God, he loves to dangle those roses in front of their faces right before actively not giving them out. It’s sick. He’s like, all but caressing Jessenia’s face with it and then he’s like PSYCH!! YOU’RE OUTTA HERE!! Look, I’m not saying these are indicators for sociopathic behaviors but I’m not not saying that either…

Honestly, we should have known he was going to send Jessenia home when he showed up to dinner wearing a sweatshirt and not a turtleneck. Really, he couldn’t have been more obvious. 

The Rose Ceremony

Going into the rose ceremony, there are only three girls up on the chopping block: Michelle, Bri, and Pieper. Personally, I would love to meet the woman who thought it would be cool to mutilate the spelling of “Piper” for an entire person’s lifetime, and so, would selfishly would like Matt to choose her if only for my own entertainment. It’s really what he’s here for anyway. 

I guess I’m not meant to have nice things because Pieper is going home, making our final four: Michelle, Bri, Serena, and Rachael.
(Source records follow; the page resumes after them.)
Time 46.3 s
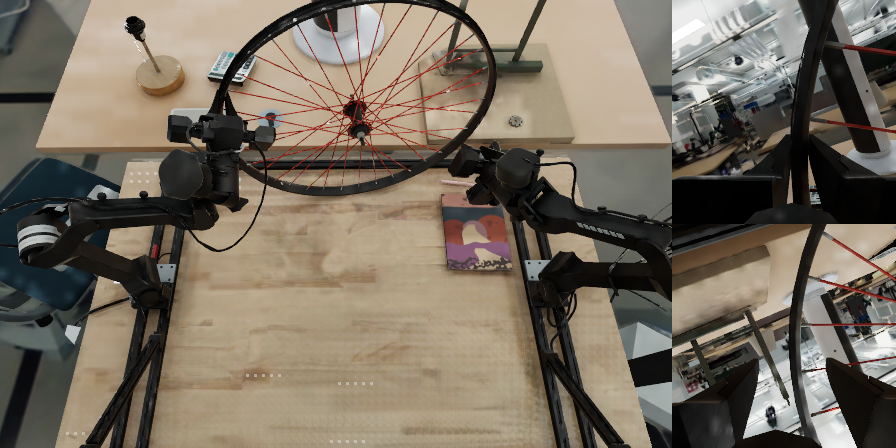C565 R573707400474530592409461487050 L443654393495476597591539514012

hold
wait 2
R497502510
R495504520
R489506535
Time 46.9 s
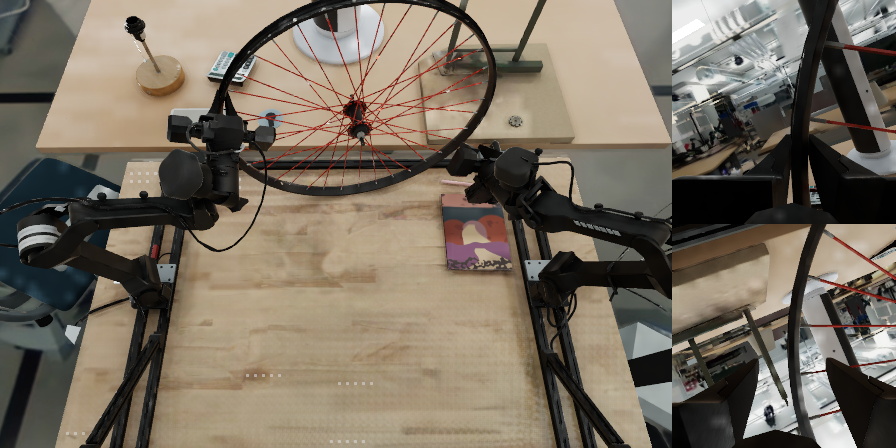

Okay, I LOVE that Pieper says nothing to Matt on her way out, just barrels right into that limo. He’s lucky this girl doesn’t have access to his home address because I have a feeling he would come home to find his belongings ablaze if she did. 

And that’s all she wrote, kids! Hometowns are next week, and I can’t wait to see what the ABC interns are able to craft up as a representation of a hometown since traveling is still out. Here’s hoping we get more “New York-style pizza” from the Sbarro’s down the street and another papier-mâché carnival cobbled together with rubber cement and the crayons they found at the hotel’s lost and found. Until then!